Frank Gaffney, head of the Center for Security Policy, a %o Washington-based research organization, said: "What is clear, on the basis at least of anecdotal evidence, is that very few units in our military today are going unscathed in the wake of this systematic, sustained diversion of resources, and inadequate funding of the military by this administration. It is simply untenable to continue to have the forces we do deploy be as unfit as they are."
Republicans point to these examples of readiness problems:
* The Army -- Three of the Army's 12 divisions are currently operating on a below-par readiness rating of C-3 on a Pentagon scale that sets C-1 as the optimum measure of a unit's ability to perform all its military missions.
A C-3 rating means that a unit is trained to undertake "many but not all wartime missions," undermining its operational flexibility and increasing its battlefield vulnerability.
It is the first time in more than a decade that so many U.S. troops have been so unprepared for battle, they say. Normally a division would not be allowed to drop below C-2 for any period of time.
Pentagon officials said they expected the three divisions to be back to full fighting form during the first quarter of next year. They pointed out that the divisions were designated as reinforcement forces, and were likely to be the last to be involved in any crisis. Although officials declined to identify the below-par divisions, the only three late deploying heavy reinforcement divisions are the 1st and 4th Infantry and the 2nd Armored.
Officials also confirmed that one of Army's six contingency divisions, slated to respond quickly to crises, was not fully
combat ready, and even "some" deployed divisions have reported readiness problems.
"The fact that some units are not C-1 does not mean the whole military force is unready," said Mr. Bacon, the Pentagon spokesman. "Demonstrably, our force is ready. It has been demonstrated time after time this year."
* The Navy -- The Atlantic Fleet needed 73 surface combatant ships in September to handle the crisis in Haiti and the exodus of Cuban boat people on top of its routine Caribbean responsibility. But only 61 vessels were available. To allow the available ships extra steaming hours, the flying time of Carrier Air Wing 17 was restricted aboard the nuclear aircraft carrier USS Saratoga.
"There was a budget-fiscal problem last fiscal year when crises in Haiti, Cuba, and Bosnia required attention . . . when funds available for annual operations had largely been expended," said a statement from the U.S. Atlantic Fleet. "Since the Navy did not get supplemental funds for the operations at that time, adjustments had to be made, such as restricting flight operations."
The fleet statement to The Sun said it currently had enough ships -- 61 -- to meet its commitments, but added: "There is no excess capacity to meet increased requirements without making adjustments in one area to compensate for increases in another area, as we were forced to do in September."
* The Marines -- Flight hours for Marine pilots in 11 squadrons were curtailed in September because funds had been diverted to pay for operations in Somalia, Bosnia, Haiti and Rwanda.
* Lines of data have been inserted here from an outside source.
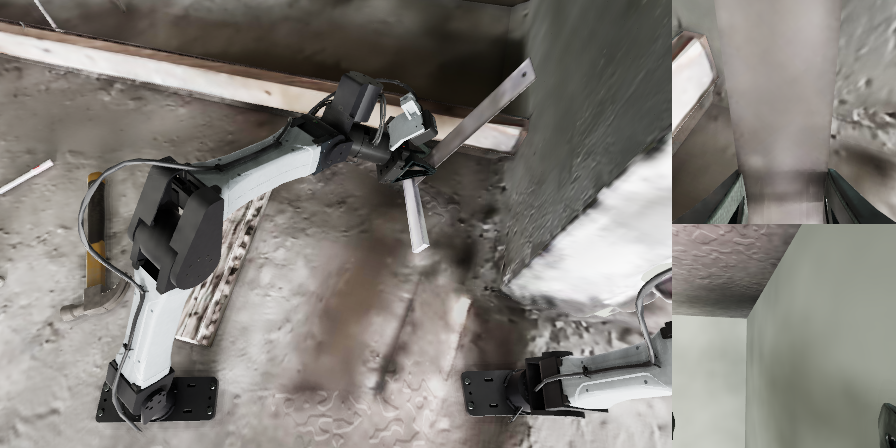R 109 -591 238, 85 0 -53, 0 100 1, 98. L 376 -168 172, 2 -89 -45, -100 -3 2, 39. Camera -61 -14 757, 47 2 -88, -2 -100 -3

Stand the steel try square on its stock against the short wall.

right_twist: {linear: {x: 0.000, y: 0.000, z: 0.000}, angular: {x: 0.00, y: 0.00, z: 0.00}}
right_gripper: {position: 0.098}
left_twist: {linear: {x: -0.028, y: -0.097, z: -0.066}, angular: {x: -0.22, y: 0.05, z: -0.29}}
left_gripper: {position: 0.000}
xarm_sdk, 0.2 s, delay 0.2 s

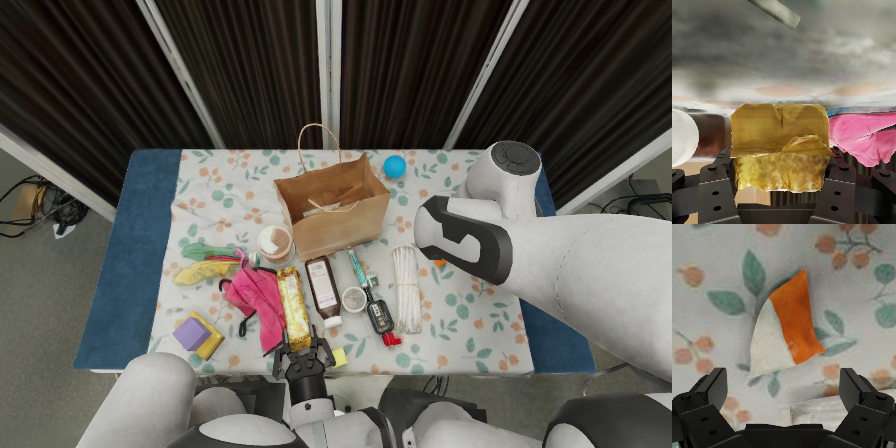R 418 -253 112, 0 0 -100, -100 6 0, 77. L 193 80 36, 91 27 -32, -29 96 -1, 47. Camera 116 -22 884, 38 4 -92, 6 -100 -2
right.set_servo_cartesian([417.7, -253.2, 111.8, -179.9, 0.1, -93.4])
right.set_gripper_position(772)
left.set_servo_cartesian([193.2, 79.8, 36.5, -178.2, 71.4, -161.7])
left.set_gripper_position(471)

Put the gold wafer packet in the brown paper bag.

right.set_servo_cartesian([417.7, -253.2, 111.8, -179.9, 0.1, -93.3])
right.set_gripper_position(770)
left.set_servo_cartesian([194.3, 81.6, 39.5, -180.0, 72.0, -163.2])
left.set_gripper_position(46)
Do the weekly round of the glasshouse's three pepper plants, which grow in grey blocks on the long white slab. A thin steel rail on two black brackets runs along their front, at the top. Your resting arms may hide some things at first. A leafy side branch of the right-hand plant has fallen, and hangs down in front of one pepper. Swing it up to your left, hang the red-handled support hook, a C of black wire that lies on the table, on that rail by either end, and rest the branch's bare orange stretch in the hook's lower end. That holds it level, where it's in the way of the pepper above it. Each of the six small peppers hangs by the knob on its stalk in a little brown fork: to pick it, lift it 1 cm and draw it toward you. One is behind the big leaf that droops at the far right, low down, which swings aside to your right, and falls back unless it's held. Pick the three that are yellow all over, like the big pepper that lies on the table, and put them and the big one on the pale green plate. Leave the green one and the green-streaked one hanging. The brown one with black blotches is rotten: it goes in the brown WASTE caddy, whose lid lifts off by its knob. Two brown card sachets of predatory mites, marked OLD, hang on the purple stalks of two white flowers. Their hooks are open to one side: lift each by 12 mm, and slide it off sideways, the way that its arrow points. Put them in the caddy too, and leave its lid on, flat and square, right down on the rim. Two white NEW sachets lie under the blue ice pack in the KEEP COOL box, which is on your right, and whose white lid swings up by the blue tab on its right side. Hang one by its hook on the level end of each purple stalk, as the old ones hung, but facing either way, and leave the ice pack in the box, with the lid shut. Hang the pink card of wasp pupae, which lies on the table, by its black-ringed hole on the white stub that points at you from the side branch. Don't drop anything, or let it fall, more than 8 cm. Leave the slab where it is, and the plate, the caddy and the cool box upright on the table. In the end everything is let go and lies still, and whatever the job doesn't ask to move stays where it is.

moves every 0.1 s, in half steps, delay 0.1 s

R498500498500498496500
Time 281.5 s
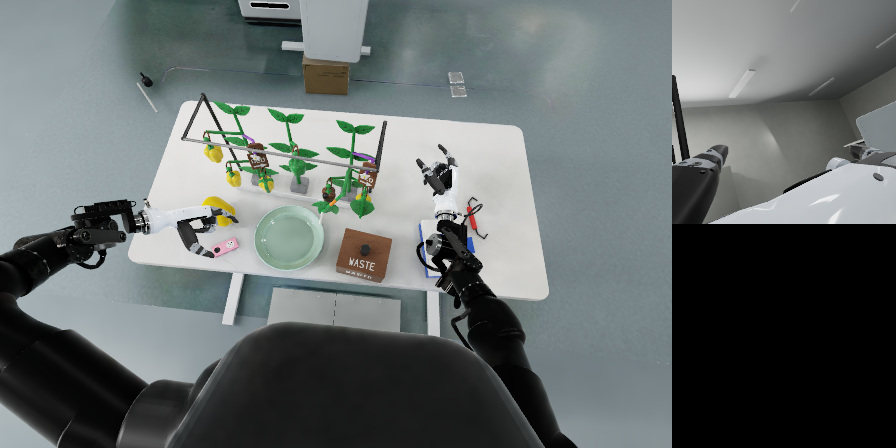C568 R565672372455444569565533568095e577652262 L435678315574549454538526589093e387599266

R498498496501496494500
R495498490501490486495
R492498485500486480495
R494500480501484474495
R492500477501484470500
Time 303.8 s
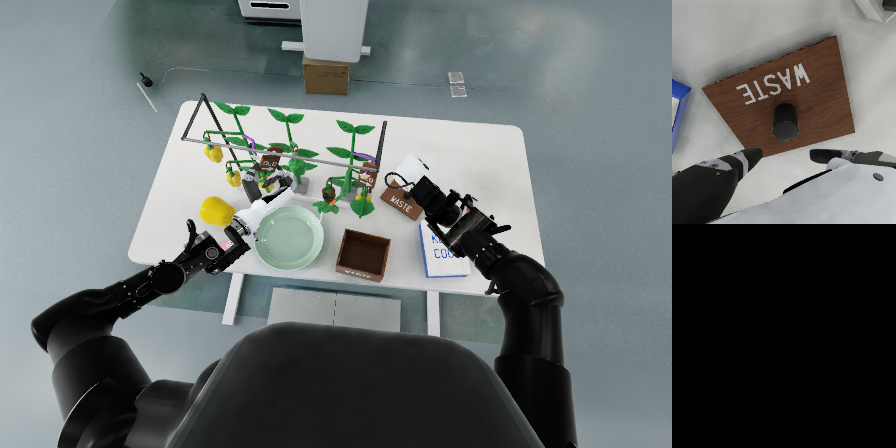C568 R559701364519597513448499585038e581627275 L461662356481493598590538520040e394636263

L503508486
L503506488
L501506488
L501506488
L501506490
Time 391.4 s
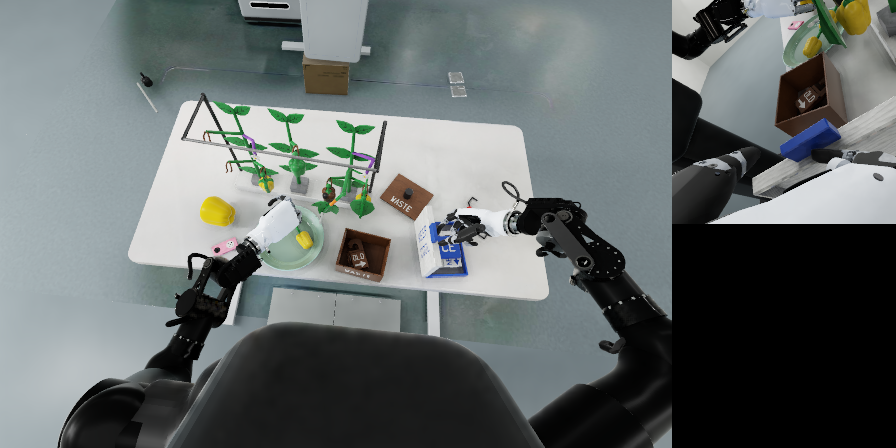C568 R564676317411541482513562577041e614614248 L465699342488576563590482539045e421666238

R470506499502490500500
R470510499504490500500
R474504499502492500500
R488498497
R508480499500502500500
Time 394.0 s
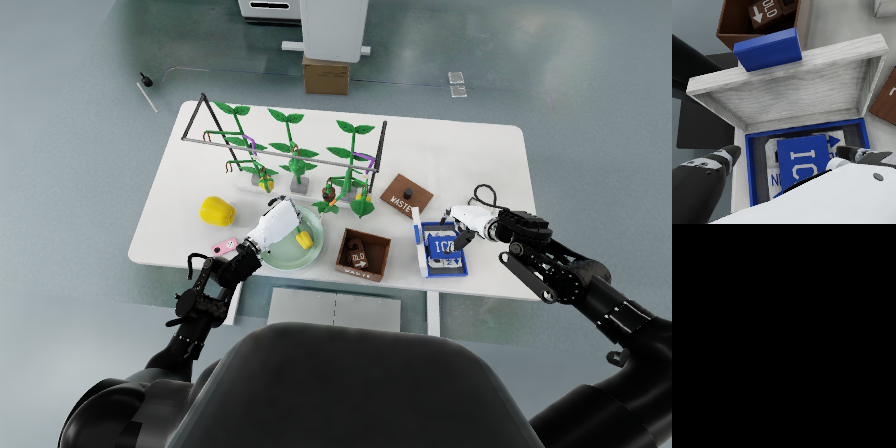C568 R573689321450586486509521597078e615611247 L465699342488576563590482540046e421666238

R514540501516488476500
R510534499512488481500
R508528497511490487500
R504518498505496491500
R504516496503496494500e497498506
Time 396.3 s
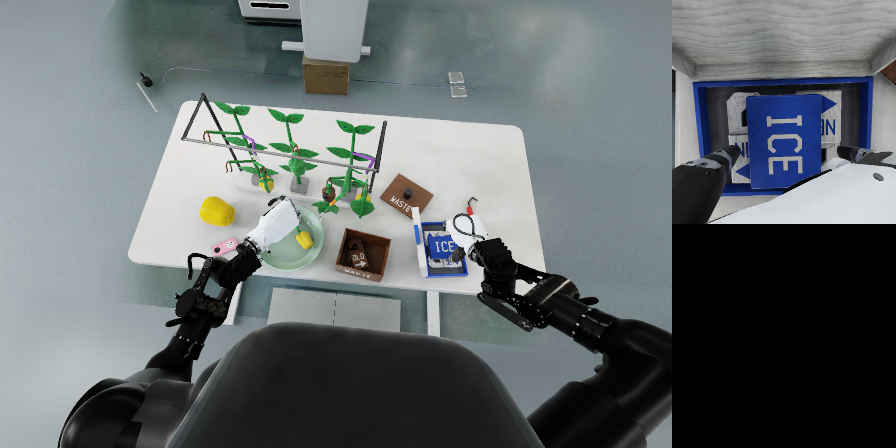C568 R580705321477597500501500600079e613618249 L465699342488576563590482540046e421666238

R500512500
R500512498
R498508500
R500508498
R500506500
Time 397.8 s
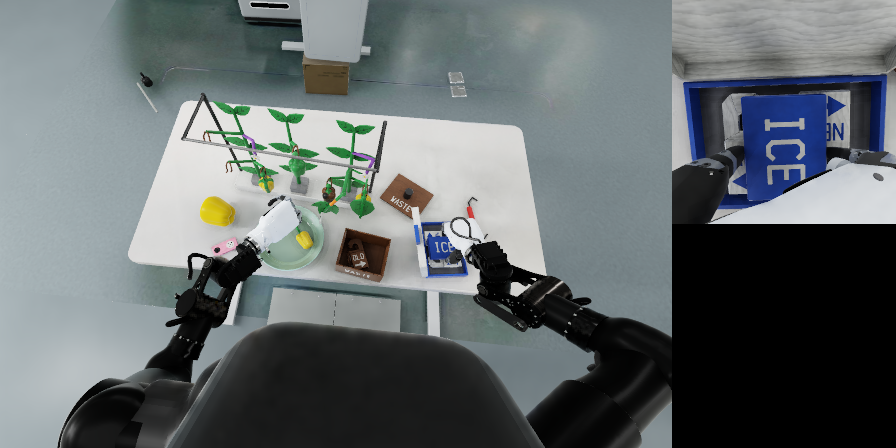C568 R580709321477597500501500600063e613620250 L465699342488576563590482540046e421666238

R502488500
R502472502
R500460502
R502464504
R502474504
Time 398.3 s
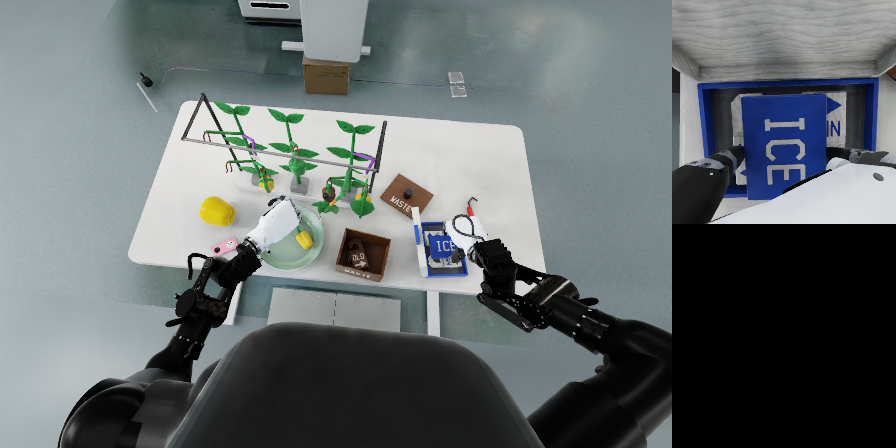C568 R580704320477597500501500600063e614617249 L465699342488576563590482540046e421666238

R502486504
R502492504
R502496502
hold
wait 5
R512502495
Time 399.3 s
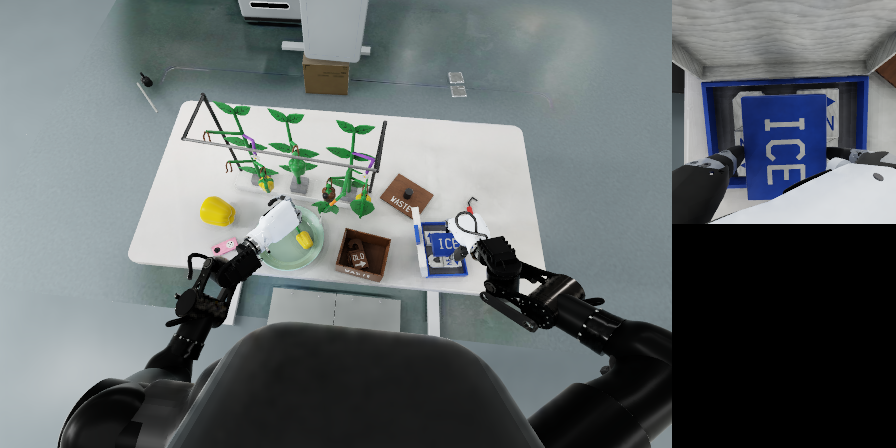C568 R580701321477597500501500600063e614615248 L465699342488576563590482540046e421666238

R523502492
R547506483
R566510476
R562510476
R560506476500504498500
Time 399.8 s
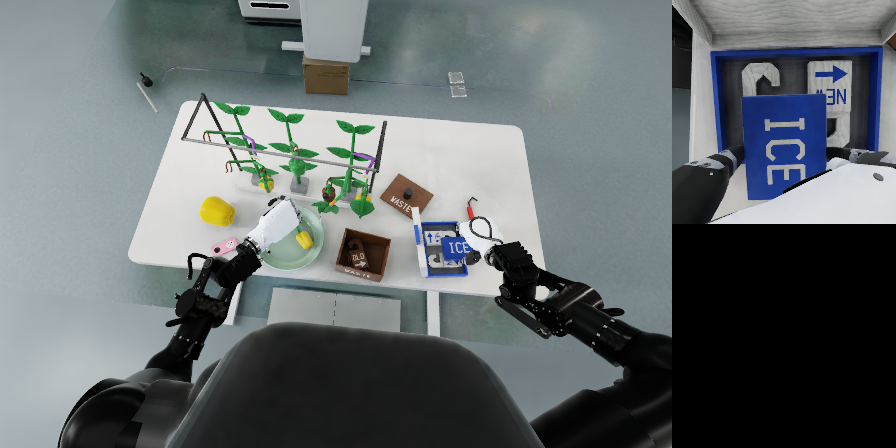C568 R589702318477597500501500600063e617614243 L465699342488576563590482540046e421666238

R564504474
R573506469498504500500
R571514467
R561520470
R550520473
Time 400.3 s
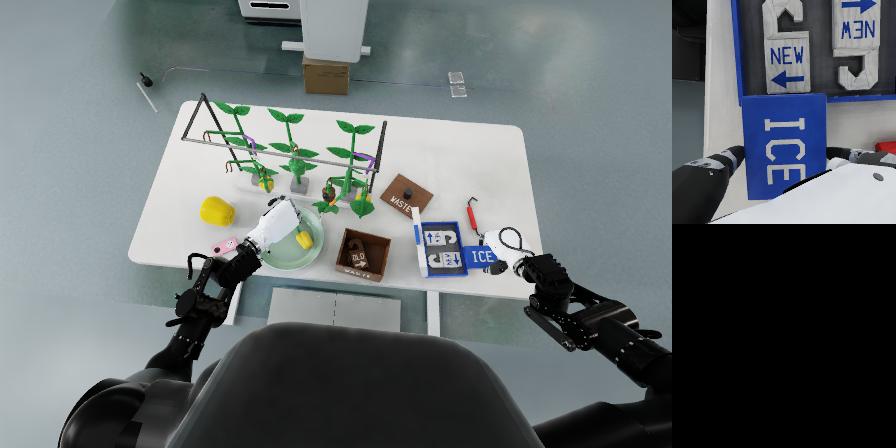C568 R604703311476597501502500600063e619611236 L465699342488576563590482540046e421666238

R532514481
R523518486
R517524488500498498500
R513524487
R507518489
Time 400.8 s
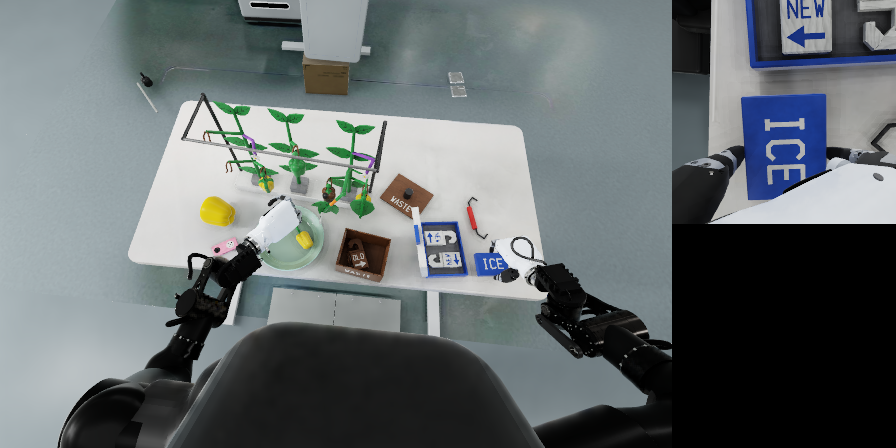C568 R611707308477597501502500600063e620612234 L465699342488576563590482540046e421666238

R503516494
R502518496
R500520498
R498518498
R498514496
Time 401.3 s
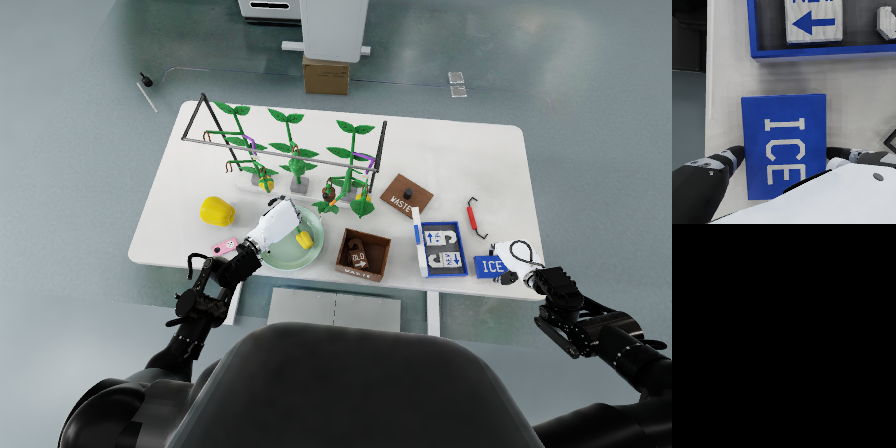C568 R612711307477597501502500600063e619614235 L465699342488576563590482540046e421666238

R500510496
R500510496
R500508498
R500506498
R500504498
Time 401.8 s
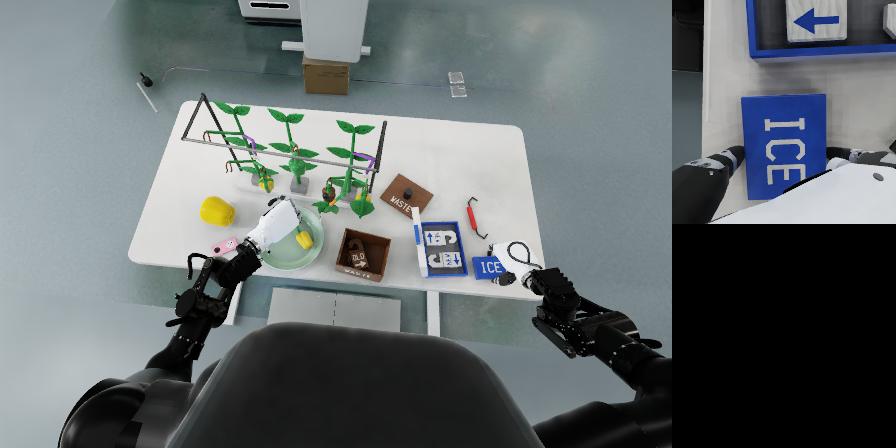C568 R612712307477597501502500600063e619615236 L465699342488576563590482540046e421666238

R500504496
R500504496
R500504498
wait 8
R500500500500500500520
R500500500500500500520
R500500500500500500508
Five of the squadrons were completely grounded for the month. The six others reduced flight training from a normal 300-600 hours to 50 hours. "Those squadrons affected did report lower readiness levels," said Chief Warrant Officer Robert Jenks, a Marine Corps spokesman, adding that training schedules had now returned to normal.
Marine Commandant Gen. Carl E. Mundy Jr. told Congress that the reallocation of budgeted funds for overseas missions had forced the corps to cancel major training operations, and said: "The fundamental truth is readiness is directly proportionate to funding."
To Mr. Spence, such examples "paint an increasingly dire readiness picture," and threaten "the beginnings of a long-term systemic degrading of the military's readiness." He blames the "lethal mix" of over-reliance on a shrinking military force combined with cuts in defense spending.